A simple static model of a car

Mathematical models

Curve fitting: \(y = \alpha \tan^{-1}(\beta u)\) (nonlinear)

A simple static model of a car

Mathematical models

Curve fitting: \(y = \gamma u\) (linear)

1.2 Cautionary Note

A model

  • should not be confused with reality
  • does not need to be correct
  • is not to be believed

Models can be

  • static: depends on the current value of the input
  • dynamic: depends on the current and past values of the input

In this book

  • signals: continuous functions of time
  • dynamic models: ordinary differential equations

1.3 A Control Problem

Tracking

Given a target terminal velocity, \(\bar{y}\), design a system, the controller, that is capable to command the accelerator pedal of a car, the input, \(u\), to produce a terminal velocity, the output, \(y\), equal to the target velocity?

1.4 Solution without Feedback

System model

\[\begin{align*} y &= G(u) \end{align*}\]

Open-loop controller

\[\begin{align*} u &= K(\bar{y}) \end{align*}\]

Solution

\[\begin{align*} K = G^{-1} \end{align*}\]

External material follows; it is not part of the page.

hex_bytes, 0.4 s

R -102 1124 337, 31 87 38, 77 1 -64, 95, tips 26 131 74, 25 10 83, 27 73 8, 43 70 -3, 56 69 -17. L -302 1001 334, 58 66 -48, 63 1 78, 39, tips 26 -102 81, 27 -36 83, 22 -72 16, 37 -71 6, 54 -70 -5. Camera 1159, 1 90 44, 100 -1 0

Controller is a function of the model

Uncertainty in the model increases uncertainty in the solution

1.5 Solution with Feedback

System model

\[\begin{align*} y &= G(u) \end{align*}\]

Feedback controller

\[\begin{align*} u &= K(\bar{y}, y) \end{align*}\]

Most common feedback controller

\[\begin{align*} u &= K(e), & e &= \bar{y} - y \end{align*}\]

Solution with Feedback

Feedback analysis in the linear case

\[\begin{align*} y &= G \, u, & u &= K \, e, & e &= \bar{y} - y \end{align*}\] Eliminate \(e\) and \(u\): \[\begin{align*} y &= G K e = G K (\bar{y} - y) & &\implies & (1 + G K) y &= G K \bar{y} \end{align*}\] If \(G K \neq 1\) \[\begin{align*} y &= H \bar{y}, & H &= \frac{G K}{1 + G K} \end{align*}\]

Solution with Feedback

Feedback analysis

\[\begin{align*} y &= H \bar{y}, & H &= \frac{G K}{1 + G K} \end{align*}\]

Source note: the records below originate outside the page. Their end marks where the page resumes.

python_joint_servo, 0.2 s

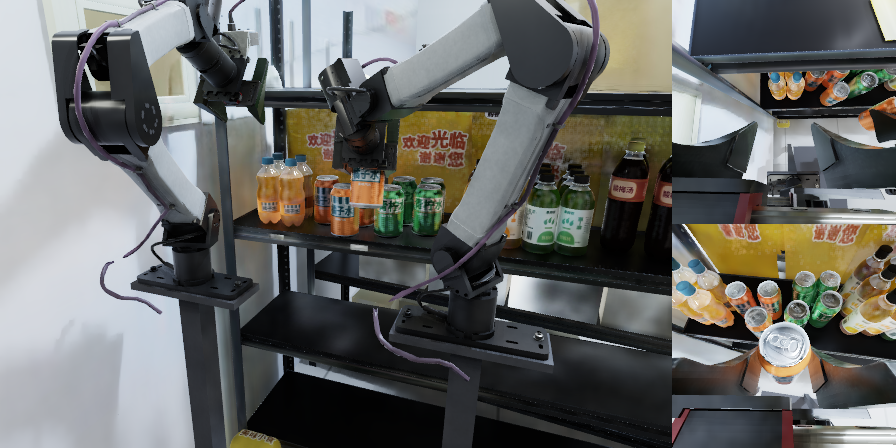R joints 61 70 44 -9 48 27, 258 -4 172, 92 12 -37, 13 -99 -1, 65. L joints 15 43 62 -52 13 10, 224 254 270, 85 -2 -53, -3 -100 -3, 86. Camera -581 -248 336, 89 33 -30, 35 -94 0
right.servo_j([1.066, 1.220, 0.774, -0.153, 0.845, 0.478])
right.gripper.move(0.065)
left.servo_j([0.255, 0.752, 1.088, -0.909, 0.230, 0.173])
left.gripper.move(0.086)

\(K\) large means \(H \approx 1\)

Choice of \(K\) does not depend directly on value of \(G\)

Control signal

\[\begin{align*} u &= K e = K (\bar{y} - y) = K (1 - H) \, \bar{y} = \frac{K}{1 + G K} \, \bar{y} = \frac{1}{K^{-1} + G} \, \bar{y} \end{align*}\]

\(K\) large means \(u \approx G^{-1} \bar{y}\)

Feedback loop learns \(G\)!

Effect of \(G\), \(K\) on \(H\)

\(K = 0.5\) is already “large”

Value of \(H\) remain close to \(1\) even if \(G\) varies widely

Similar conclusions in the presence of “mild” nonlinearities

1.6 Sensitivity

Transfer-function from reference to output

\[\begin{align*} y &= H(G) \, \bar{y} \end{align*}\]

open-loop: \(H(G) = G K\)

closed-loop: \(H(G) = \frac{G K}{1 + G K}\)

Sensitivity

\[\begin{align*} \frac{H(\bar{G}) - H(G)}{H(\bar{G})} &\approx S(\bar{G}) \frac{\bar{G} - G}{\bar{G}}, & S(G) &= \frac{G}{H(G)} H'(G) \end{align*}\]

open-loop: \(S(G) = 1\)

closed-loop: \(S(G) = \frac{1}{1 + G K}\)

Large \(K\) reduces closed-loop sensitivity

Closed-loop transfer-functions

From reference to output

\[\begin{align*} y &= H \, \bar{y}, & H &= \frac{G K}{1 + G K} \end{align*}\]

From reference to tracking error

\[\begin{align*} e &= \bar{y} - y = (1 - H) \, \bar{y} = S \, \bar{y}, & S &= \frac{1}{1 + G K} \end{align*}\]

Complementarity: \(S + H = 1\)

Large \(K\) improves tracking \(S \rightarrow 0\), \(H \rightarrow 1\)

1.7 Disturbances

Disturbances

Input disturbance

\[\begin{align*} y &= G (u + w) \end{align*}\]

Disturbances

Open-loop

\[\begin{align*} e &= \bar{y} - y = \bar{y} - G (K \bar{y} + w) = (1 - G K) \bar{y} - G w \end{align*}\] If \(K = G^{-1}\) \[\begin{align*} e &= - G w \end{align*}\]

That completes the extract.